Species of stick insect

Tisamenus hystrix is a stick insect species (Phasmatodea), in the family of the Heteropterygidae endemic to the Philippines.

== Description ==
With a length of 34 to 37 mm in males and 46 to 49 mm in length in females, the species is considered to be a rather small and spiny representative of the genus Tisamenus. As with Tisamenus draconina and Tisamenus lachesis there are distinct, often sharp, spines on the posterior mesonotum (posterior mesonatals) and also in the middle of the metanotum (median metanotales). The triangle on the mesonotum typical of the genus is about as wide as it is long in Tisamenus hystrix, while it is longer in Tisamenus lachesis. In both species the anterior corners of the triangle end in single spines, while in Tisamenus draconina they end in compound spines. The segments two to five of the abdomen are occupied in the posterior area with central and paired lateral spines.

== Taxonomy ==
James Abram Garfield Rehn and his son John William Holman Rehn described the species in 1939 as Hoploclonia hystrix. The species name "hystrix" was chosen based on the genus Hystrix, genus of porcupiness, and refers to the spiny body surface of the animals. The male holotype is deposited at the National Museum of Natural History in Washington, D.C. In addition to this type, Rehn and Rehn examined and described a juvenile female, which was designated as an allotype, and another male. Both are now considered paratypes and, like the holotype, were collected by Baker in Sibulan in southern Negros. Further information such as the collection time is missing. All three types are in the National Museum of Natural History in Washington D.C. deposited. Rehn and Rehn divided the Philippine representatives they led or described in Hoploclonia according to morphological aspects into different groups. In the so-called Draconina group they placed Hoploclonia draconina (today Tisamenus draconina), Hoploclonia hystrix and also newly described by them Hoploclonia lachesis (today Tisamenus lachesis). All very strongly spined, rather elongated and long-legged species. Until 2004 Tisamenus hystrix was included in Hoploclonia. Only Oliver Zompro placed the species together with all other Philippine representatives of Hoploclonia in the genus Tisamenus.

== Distribution area ==
While the specimens examined by Rehn and Rehn are said to have come from Sibulan in the Province of Negros Oriental in the south of Negros, more recent finds are located about 350 km further north on Sibuyan Island. According to the current state of knowledge, the distribution area thus includes larger areas of the central part of the Philippine island archipelago.

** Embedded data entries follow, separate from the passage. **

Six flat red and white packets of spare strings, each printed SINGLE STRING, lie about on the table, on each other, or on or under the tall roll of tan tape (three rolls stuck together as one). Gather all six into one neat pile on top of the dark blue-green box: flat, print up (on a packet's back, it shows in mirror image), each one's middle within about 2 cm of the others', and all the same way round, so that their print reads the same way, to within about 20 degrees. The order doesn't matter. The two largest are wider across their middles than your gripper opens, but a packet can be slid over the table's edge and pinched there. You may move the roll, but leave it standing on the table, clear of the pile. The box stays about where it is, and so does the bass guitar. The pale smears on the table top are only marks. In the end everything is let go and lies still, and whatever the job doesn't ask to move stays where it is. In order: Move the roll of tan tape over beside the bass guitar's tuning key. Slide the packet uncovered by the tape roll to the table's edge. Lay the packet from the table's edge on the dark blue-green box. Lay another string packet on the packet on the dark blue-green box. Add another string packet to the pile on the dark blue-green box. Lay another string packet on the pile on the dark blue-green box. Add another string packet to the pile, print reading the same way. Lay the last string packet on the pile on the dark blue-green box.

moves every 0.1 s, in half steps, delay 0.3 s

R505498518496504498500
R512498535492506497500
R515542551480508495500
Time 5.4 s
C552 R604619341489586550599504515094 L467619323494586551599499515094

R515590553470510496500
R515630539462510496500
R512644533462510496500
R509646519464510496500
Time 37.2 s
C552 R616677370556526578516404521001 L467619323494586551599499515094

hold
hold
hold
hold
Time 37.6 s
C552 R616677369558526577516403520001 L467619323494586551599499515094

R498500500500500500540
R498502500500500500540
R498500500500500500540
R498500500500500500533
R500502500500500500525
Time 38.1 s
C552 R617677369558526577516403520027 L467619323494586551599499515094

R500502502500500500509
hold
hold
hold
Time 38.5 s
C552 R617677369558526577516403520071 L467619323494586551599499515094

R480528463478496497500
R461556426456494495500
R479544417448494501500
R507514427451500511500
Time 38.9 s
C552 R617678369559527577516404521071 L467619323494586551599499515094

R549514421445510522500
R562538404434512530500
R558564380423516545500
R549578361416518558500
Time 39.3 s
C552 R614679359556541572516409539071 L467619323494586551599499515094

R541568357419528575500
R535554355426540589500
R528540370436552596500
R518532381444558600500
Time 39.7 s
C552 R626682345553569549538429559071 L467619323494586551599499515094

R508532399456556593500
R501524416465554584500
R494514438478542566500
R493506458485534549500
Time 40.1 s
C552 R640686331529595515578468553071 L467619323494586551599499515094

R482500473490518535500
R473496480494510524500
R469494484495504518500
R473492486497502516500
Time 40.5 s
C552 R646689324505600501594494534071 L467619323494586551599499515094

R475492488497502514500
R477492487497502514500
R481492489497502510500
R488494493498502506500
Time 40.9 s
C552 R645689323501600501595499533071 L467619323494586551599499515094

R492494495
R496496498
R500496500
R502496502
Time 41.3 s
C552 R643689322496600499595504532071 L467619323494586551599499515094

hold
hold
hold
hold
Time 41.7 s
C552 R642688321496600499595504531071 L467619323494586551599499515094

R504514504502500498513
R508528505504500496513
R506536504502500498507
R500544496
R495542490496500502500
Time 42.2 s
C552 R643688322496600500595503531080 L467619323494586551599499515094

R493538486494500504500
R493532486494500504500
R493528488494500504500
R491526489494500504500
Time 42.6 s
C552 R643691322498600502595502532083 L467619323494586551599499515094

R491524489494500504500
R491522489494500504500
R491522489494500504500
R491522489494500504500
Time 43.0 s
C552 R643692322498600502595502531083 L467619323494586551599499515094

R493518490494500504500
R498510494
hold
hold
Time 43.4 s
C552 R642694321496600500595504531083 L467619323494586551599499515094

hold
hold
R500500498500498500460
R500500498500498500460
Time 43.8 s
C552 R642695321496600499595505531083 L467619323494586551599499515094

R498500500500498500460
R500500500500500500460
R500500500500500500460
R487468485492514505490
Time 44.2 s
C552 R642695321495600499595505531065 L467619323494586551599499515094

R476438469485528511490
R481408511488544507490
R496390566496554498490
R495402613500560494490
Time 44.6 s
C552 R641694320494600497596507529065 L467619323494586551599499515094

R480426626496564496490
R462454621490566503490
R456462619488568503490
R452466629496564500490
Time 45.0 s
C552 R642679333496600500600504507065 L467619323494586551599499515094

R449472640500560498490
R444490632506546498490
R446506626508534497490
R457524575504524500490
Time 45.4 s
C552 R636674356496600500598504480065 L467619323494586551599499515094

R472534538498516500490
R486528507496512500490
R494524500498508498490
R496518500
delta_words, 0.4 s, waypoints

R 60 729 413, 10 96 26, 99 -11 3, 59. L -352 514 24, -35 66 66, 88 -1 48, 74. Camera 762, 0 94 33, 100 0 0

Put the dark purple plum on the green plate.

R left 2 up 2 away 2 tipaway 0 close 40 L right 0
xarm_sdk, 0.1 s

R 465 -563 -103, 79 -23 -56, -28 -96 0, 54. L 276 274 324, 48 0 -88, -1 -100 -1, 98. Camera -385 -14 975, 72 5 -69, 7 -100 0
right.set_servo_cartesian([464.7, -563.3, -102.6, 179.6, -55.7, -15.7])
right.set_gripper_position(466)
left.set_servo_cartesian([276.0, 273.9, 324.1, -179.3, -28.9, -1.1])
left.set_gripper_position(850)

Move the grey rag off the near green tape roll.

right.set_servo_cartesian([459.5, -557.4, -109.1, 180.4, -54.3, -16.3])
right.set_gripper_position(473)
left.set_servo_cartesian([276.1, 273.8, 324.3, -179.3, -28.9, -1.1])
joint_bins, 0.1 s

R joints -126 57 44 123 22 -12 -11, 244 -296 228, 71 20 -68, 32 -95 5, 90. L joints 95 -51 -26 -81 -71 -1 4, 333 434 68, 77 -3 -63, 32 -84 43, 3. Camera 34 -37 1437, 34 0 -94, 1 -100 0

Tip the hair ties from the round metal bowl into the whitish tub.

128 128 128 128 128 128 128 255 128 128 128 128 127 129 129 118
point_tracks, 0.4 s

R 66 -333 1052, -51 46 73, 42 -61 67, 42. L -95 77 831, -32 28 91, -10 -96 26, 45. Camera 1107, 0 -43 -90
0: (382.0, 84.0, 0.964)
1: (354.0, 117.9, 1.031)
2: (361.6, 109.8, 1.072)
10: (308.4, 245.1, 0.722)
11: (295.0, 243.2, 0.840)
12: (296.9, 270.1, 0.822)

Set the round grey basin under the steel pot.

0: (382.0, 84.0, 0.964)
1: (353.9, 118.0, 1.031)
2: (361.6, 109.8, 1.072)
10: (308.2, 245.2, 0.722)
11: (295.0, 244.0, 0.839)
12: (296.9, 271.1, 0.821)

== Rediscovery and terraristics ==
After many decades only the type material of the species examined by Rehn and Rehn was known, Albert Kang collected animals on Sibuyan on June 3, 2014, which were initially named as Tisamenus sp. 'Sibuyan' and their offspring were distributed under this name. It was not until 2023 that Frank H. Hennemann identified this as Tisamenus hystrix. It is the smallest species of the genus Tisamenus that have been successfully introduced into terraristics, with the stock now had to be named as Tiasmaenus hystrix 'Sibuyan' is the least common in terraristics. The species is not as productive as the other breeding stocks of Tisamenus, but like them it can be fed with forage plants such as bramble and hazel.